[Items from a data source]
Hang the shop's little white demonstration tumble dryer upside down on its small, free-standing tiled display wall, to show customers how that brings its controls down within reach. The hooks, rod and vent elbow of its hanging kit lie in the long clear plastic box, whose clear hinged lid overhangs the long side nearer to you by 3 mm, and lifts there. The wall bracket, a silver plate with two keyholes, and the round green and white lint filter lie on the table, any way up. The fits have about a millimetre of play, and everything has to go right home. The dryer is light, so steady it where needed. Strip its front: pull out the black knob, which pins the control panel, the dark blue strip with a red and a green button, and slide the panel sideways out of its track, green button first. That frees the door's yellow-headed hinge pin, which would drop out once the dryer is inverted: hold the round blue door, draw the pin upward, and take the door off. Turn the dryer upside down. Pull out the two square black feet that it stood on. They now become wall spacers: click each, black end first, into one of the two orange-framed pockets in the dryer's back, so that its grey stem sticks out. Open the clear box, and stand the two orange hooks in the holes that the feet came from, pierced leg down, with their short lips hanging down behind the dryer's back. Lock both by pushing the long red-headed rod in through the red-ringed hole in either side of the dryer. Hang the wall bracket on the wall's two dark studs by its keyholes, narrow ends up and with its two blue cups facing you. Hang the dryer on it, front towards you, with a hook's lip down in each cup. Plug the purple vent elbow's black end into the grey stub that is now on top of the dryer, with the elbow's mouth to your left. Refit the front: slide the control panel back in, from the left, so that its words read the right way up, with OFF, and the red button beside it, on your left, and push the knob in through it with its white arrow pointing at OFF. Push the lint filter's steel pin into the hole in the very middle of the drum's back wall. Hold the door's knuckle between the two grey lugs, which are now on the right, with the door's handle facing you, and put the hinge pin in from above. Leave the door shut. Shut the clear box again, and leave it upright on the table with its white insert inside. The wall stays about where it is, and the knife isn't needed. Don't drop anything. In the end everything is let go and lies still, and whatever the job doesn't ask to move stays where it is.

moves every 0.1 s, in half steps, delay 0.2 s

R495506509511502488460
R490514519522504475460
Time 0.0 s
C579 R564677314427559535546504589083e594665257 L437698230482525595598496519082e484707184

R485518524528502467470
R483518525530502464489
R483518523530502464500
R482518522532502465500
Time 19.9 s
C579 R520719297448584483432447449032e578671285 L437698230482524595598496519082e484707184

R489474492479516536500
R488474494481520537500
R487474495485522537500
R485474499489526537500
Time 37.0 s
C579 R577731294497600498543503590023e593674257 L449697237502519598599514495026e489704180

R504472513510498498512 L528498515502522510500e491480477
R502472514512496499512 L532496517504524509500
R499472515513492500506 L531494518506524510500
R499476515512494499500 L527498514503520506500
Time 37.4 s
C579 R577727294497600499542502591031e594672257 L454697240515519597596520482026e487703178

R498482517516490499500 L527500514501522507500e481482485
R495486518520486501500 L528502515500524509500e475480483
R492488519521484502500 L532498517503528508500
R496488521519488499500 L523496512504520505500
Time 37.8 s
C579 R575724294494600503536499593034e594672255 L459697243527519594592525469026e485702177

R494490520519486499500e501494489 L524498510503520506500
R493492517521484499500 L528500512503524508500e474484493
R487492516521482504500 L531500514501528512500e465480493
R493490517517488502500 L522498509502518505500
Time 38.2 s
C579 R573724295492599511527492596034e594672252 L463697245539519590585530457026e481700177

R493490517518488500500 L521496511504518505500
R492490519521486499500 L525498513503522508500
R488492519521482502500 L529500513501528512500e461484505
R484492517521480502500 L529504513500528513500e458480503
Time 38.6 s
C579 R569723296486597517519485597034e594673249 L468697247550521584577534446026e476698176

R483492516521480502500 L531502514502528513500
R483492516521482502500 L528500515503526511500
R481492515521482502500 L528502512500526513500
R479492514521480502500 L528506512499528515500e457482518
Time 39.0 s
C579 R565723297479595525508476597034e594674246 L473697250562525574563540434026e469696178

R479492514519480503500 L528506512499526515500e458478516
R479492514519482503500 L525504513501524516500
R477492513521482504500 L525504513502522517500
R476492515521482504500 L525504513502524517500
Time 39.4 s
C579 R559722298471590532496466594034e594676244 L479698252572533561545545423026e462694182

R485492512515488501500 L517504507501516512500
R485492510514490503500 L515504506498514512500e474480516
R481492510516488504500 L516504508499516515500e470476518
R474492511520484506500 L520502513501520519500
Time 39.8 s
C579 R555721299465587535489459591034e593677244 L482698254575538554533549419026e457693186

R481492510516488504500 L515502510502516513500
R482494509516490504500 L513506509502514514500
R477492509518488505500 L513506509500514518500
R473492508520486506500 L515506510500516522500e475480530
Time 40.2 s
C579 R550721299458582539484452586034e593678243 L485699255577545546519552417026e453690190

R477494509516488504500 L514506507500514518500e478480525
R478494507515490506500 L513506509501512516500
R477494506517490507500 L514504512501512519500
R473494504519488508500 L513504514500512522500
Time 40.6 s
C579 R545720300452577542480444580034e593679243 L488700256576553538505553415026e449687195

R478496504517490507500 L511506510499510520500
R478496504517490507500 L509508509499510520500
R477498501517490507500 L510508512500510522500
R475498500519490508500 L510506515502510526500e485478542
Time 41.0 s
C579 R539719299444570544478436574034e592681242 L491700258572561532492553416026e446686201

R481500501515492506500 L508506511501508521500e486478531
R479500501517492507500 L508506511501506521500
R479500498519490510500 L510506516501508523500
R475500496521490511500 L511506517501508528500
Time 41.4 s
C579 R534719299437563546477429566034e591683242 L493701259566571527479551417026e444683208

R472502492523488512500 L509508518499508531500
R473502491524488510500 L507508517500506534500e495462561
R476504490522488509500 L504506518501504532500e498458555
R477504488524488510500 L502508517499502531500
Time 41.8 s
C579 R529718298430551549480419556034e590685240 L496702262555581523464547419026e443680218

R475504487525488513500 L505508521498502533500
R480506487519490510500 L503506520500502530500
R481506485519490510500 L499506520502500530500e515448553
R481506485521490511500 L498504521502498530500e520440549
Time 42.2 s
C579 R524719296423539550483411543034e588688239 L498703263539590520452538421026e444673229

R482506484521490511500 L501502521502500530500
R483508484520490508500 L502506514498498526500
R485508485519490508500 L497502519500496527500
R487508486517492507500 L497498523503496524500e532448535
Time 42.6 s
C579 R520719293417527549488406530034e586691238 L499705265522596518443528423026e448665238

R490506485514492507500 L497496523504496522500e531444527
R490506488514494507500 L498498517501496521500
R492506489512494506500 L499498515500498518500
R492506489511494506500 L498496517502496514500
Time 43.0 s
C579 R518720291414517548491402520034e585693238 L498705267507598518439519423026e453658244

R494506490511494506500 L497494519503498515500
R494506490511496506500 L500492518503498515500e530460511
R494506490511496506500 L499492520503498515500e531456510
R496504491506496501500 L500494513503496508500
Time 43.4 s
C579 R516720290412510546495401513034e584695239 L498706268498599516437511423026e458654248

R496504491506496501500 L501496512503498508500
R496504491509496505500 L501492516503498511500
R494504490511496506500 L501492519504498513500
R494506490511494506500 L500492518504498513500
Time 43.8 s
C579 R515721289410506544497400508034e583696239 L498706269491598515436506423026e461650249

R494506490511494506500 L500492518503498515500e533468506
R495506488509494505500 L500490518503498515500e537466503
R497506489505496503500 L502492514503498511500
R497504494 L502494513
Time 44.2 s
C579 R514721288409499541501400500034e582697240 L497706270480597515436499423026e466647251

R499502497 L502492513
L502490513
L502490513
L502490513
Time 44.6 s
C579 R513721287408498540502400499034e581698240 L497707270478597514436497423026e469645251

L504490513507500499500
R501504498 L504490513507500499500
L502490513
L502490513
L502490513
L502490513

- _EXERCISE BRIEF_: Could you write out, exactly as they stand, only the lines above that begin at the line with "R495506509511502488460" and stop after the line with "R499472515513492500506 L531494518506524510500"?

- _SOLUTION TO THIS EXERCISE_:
R495506509511502488460
R490514519522504475460
Time 0.0 s
C579 R564677314427559535546504589083e594665257 L437698230482525595598496519082e484707184

R485518524528502467470
R483518525530502464489
R483518523530502464500
R482518522532502465500
Time 19.9 s
C579 R520719297448584483432447449032e578671285 L437698230482524595598496519082e484707184

R489474492479516536500
R488474494481520537500
R487474495485522537500
R485474499489526537500
Time 37.0 s
C579 R577731294497600498543503590023e593674257 L449697237502519598599514495026e489704180

R504472513510498498512 L528498515502522510500e491480477
R502472514512496499512 L532496517504524509500
R499472515513492500506 L531494518506524510500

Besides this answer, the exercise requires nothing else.